Word clouds is a grouping of words that are displayed in various sizes: the larger and bolder the term, the more frequently it appears in a document and the more important it is. Text clouds include data visualization, text data, font colors, word frequency analysis, and specific word graphics. These are ideal techniques to extract the most relevant sections of textual material, from blog posts to databases, and are also known as tag clouds or text clouds. They can also assist business users in comparing and contrasting two separate pieces of text in order to identify phrasing similarities.
The word cloud above shows some of the most frequent words in the dataset for all spam SMS. From the figure below, we can find some of the most frequent words, and we will analyze some of the frequent words to find out why they occur frequently.

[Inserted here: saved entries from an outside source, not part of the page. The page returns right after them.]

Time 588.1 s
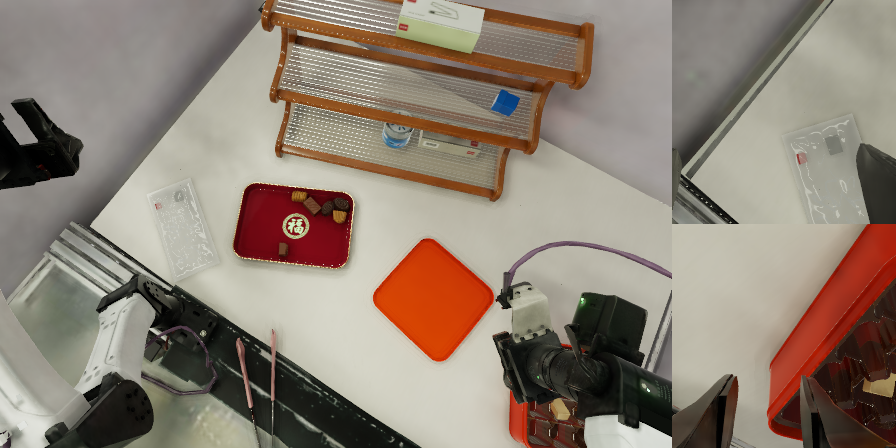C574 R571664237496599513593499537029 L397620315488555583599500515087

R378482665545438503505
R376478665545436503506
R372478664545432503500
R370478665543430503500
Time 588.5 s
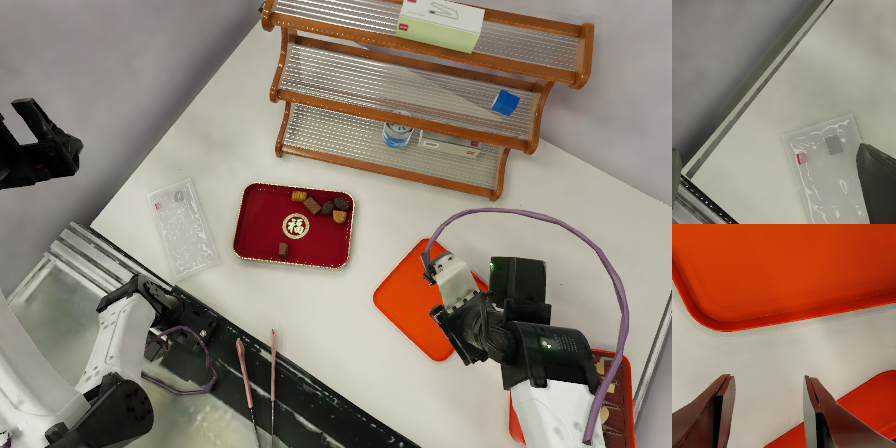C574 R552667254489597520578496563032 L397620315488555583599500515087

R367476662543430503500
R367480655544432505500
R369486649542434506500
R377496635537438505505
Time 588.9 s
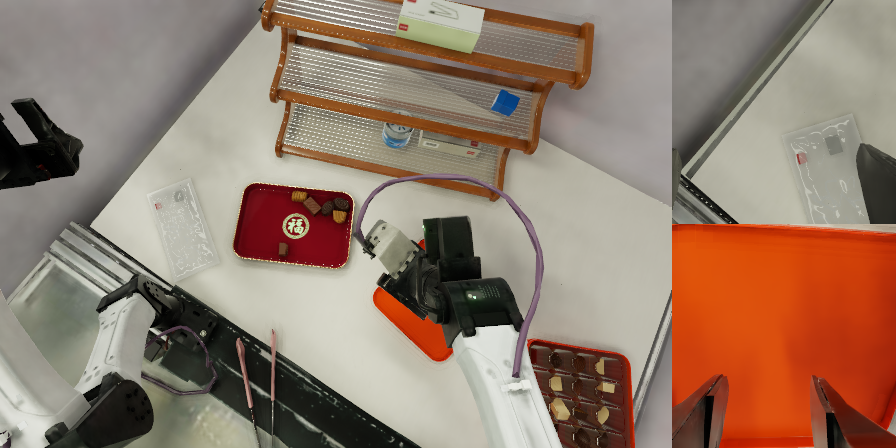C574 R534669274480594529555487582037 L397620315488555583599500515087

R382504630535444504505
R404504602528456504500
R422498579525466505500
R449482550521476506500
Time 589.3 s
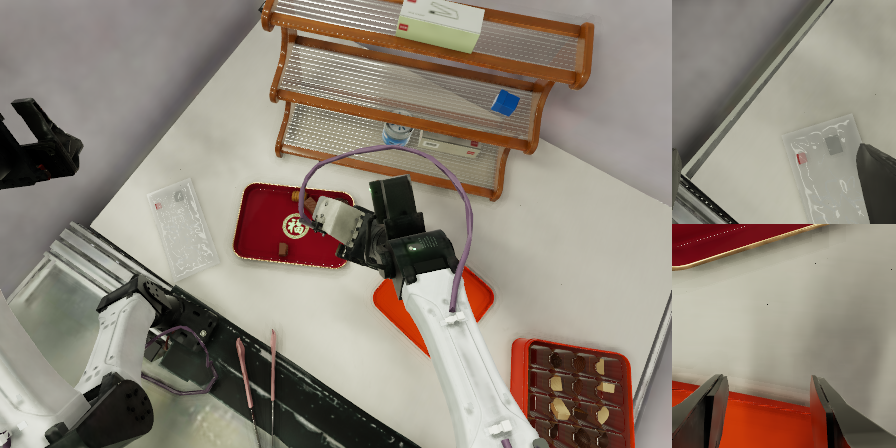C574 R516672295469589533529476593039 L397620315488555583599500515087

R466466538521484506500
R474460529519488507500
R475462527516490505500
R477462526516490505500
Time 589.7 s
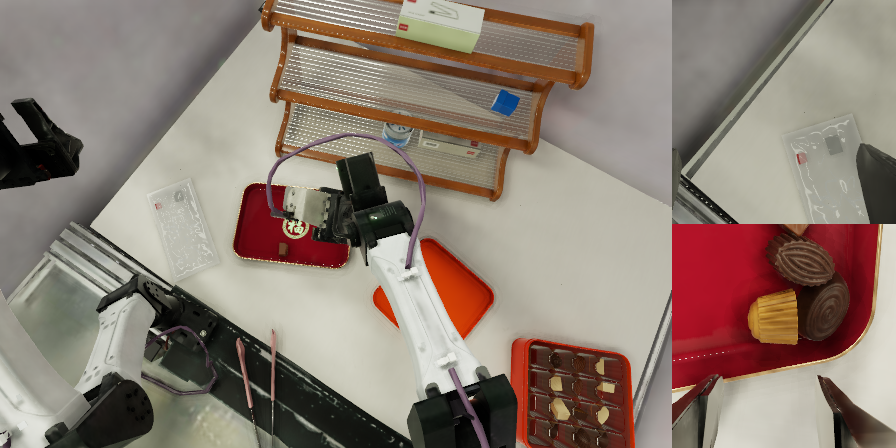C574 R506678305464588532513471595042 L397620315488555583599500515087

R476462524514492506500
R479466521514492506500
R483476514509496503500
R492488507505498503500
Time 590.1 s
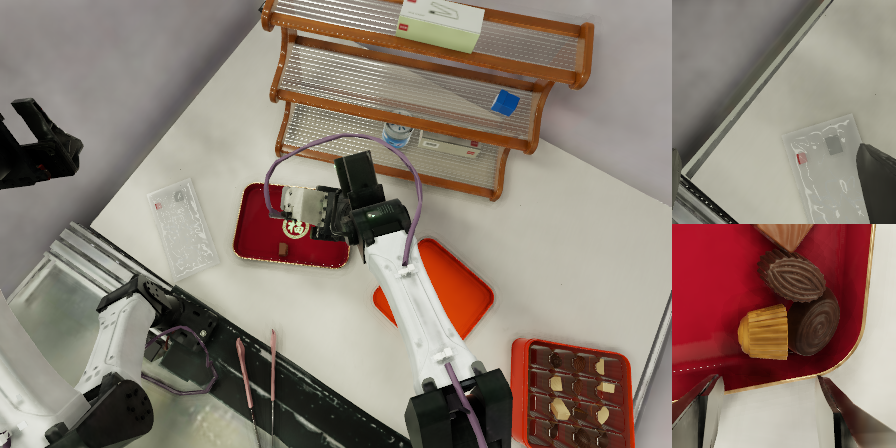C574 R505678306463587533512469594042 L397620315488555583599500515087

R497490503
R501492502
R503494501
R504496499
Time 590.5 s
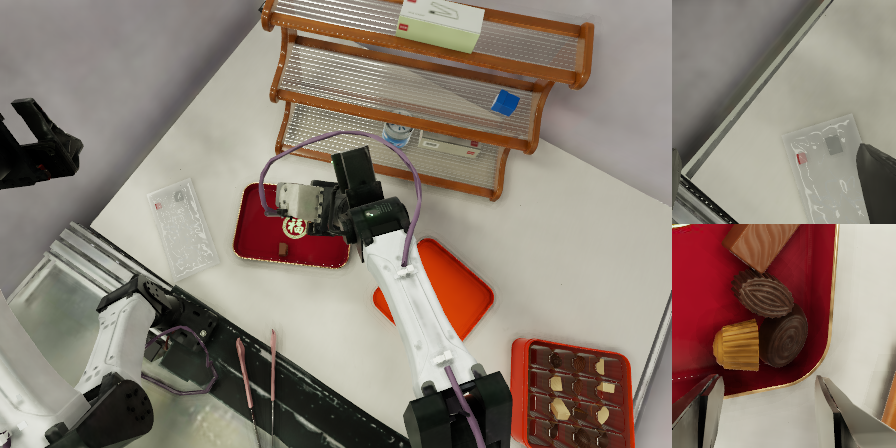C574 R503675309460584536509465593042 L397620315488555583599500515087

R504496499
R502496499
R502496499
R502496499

“Free”: This word is often used to entice people to open the message, as they suggest that the recipient has won something or that there is a special offer available. “Mobile” or “Call” : These words are often used to encourage recipients to contact the sender by phone, as it allows the spammer to reach the recipient more directly. “Collect” or “Send” : These words are often used to direct the recipient to take a specific action, such as collecting a prize or sending personal information. “SMS” or “txt” : These words are used to suggest that the message is being sent via text message, which is a common method of communication. “Guaranteed” : This word is used to alleviate any concerns the recipient may have about the offer, and to make it seem more legitimate. “Tone” or “Urgent” : These words are used to create a sense of urgency and to make the message seem more important. “Chance to win” or “New” : These words are used to create excitement and to make the offer seem more attractive. “Please call” or “Stop” : These words are often used to create a sense of urgency and to encourage the recipient to take immediate action.